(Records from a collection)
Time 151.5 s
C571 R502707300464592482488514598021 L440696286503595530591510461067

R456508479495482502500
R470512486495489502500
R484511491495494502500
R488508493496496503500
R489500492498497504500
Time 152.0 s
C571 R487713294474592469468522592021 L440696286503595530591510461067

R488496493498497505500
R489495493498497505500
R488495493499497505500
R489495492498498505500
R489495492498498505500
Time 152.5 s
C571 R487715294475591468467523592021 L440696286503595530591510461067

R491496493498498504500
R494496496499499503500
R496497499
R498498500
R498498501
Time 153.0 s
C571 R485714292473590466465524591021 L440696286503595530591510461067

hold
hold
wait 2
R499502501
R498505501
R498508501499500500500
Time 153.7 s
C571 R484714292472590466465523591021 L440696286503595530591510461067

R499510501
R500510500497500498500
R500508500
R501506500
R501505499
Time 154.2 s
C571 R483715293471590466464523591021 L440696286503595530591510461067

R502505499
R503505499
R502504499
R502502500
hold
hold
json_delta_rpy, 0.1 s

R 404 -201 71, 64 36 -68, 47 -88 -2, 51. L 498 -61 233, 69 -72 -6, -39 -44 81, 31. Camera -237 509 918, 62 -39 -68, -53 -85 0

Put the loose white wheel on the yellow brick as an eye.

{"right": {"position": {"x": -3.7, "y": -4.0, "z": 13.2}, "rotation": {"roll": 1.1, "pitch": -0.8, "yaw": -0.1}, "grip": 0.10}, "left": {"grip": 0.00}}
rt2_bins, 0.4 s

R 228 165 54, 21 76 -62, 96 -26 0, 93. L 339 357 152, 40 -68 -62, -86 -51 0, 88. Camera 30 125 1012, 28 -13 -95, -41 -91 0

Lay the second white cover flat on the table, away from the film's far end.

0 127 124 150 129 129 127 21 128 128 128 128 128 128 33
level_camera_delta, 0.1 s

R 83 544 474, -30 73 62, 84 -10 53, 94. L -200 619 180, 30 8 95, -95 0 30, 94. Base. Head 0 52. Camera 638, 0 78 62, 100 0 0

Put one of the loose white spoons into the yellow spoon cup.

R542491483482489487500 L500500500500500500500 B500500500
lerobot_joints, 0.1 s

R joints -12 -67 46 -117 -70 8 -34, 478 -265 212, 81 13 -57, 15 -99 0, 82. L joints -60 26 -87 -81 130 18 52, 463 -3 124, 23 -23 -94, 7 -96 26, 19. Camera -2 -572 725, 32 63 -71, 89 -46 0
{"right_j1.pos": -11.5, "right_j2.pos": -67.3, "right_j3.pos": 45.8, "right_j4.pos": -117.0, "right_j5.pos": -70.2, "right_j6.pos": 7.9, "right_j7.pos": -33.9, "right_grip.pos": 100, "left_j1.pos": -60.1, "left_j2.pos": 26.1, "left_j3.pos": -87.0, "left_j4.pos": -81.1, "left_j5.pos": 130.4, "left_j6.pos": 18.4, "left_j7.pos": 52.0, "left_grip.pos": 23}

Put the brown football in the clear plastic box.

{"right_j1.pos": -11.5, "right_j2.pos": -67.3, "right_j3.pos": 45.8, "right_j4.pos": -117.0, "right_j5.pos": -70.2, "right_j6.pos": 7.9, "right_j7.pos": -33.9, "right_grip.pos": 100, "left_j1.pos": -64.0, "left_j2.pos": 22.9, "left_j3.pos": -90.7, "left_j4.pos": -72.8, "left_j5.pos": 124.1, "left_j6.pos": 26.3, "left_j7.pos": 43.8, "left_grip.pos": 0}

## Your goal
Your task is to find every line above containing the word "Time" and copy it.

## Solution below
Time 151.5 s
Time 152.0 s
Time 152.5 s
Time 153.0 s
Time 153.7 s
Time 154.2 s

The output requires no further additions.